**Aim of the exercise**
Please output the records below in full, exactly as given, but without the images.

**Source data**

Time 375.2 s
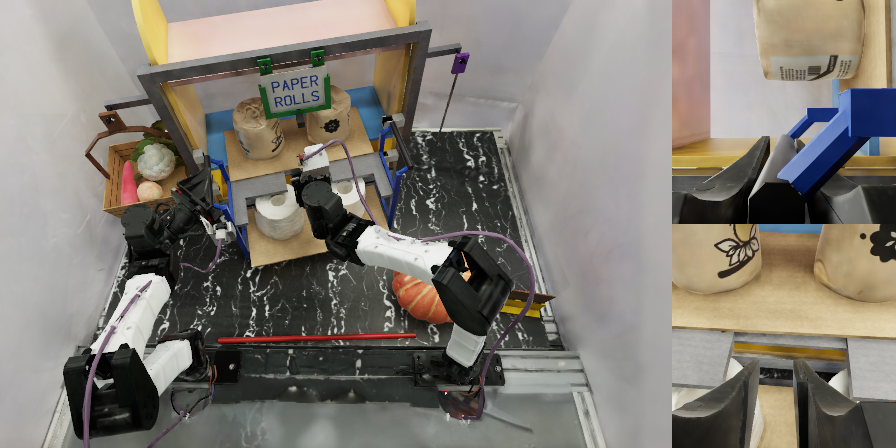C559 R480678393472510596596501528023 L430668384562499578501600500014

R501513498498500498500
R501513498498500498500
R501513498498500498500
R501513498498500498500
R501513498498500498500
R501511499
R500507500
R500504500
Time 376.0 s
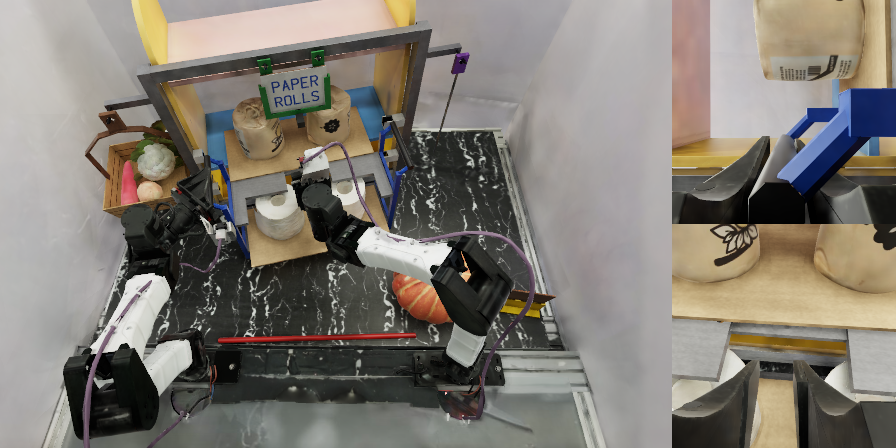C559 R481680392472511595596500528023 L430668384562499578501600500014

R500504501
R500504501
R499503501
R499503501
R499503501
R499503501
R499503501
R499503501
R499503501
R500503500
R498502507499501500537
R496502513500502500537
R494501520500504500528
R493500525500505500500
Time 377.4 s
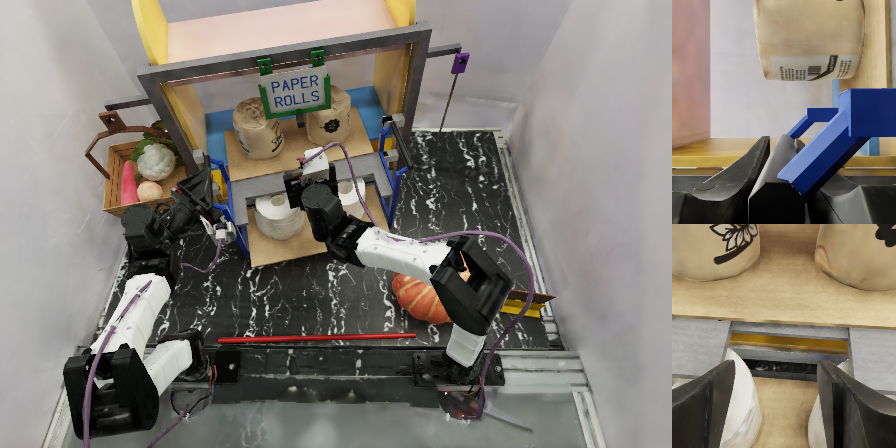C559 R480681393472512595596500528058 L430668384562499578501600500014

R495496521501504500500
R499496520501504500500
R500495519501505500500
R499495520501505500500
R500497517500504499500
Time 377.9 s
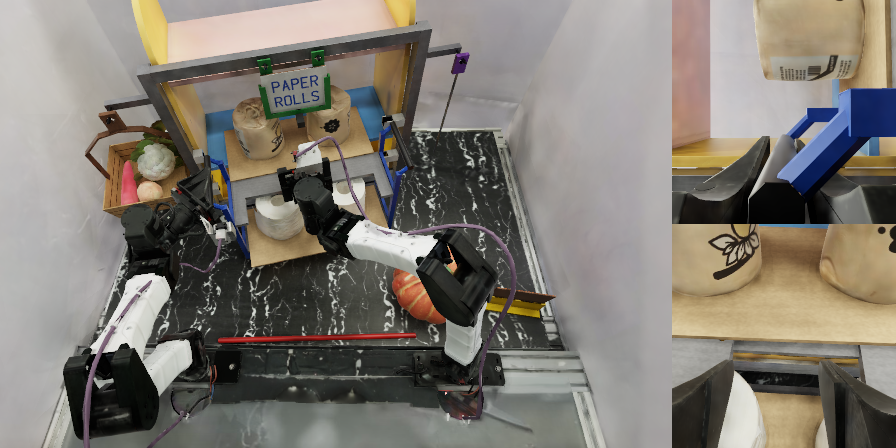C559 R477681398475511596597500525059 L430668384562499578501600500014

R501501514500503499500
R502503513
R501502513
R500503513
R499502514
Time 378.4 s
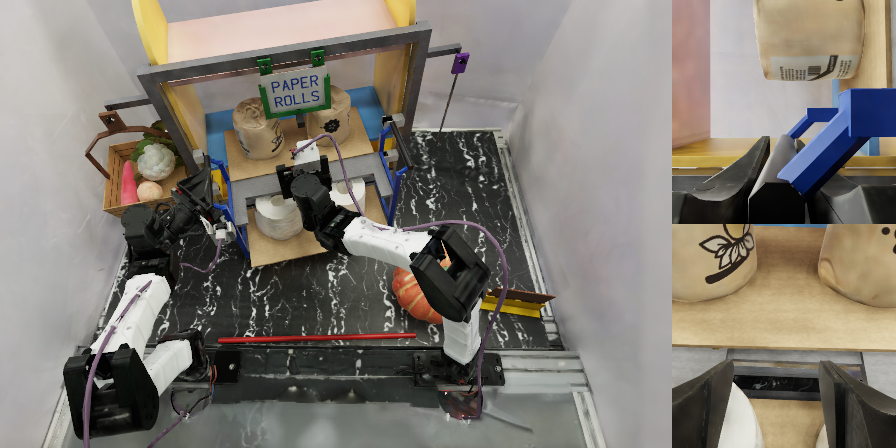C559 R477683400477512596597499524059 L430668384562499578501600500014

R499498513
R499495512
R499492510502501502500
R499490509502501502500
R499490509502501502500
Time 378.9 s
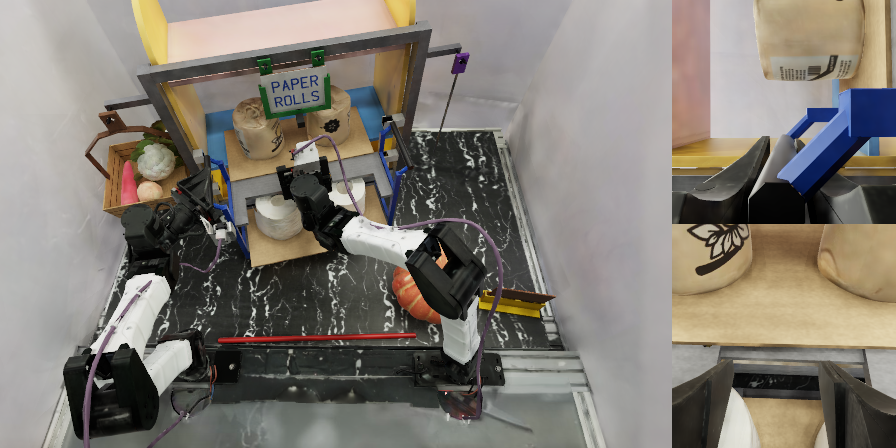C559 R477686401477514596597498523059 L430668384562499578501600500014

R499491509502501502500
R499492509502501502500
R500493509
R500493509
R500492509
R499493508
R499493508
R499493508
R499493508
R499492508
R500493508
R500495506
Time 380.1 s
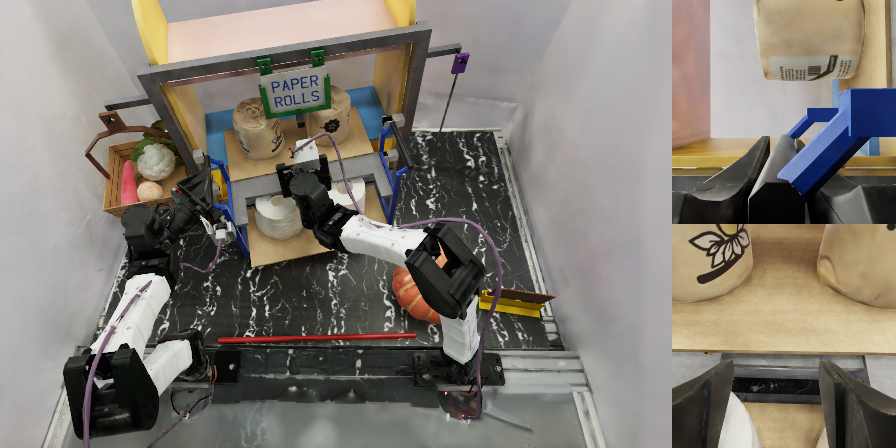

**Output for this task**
Time 375.2 s
C559 R480678393472510596596501528023 L430668384562499578501600500014

R501513498498500498500
R501513498498500498500
R501513498498500498500
R501513498498500498500
R501513498498500498500
R501511499
R500507500
R500504500
Time 376.0 s
C559 R481680392472511595596500528023 L430668384562499578501600500014

R500504501
R500504501
R499503501
R499503501
R499503501
R499503501
R499503501
R499503501
R499503501
R500503500
R498502507499501500537
R496502513500502500537
R494501520500504500528
R493500525500505500500
Time 377.4 s
C559 R480681393472512595596500528058 L430668384562499578501600500014

R495496521501504500500
R499496520501504500500
R500495519501505500500
R499495520501505500500
R500497517500504499500
Time 377.9 s
C559 R477681398475511596597500525059 L430668384562499578501600500014

R501501514500503499500
R502503513
R501502513
R500503513
R499502514
Time 378.4 s
C559 R477683400477512596597499524059 L430668384562499578501600500014

R499498513
R499495512
R499492510502501502500
R499490509502501502500
R499490509502501502500
Time 378.9 s
C559 R477686401477514596597498523059 L430668384562499578501600500014

R499491509502501502500
R499492509502501502500
R500493509
R500493509
R500492509
R499493508
R499493508
R499493508
R499493508
R499492508
R500493508
R500495506
Time 380.1 s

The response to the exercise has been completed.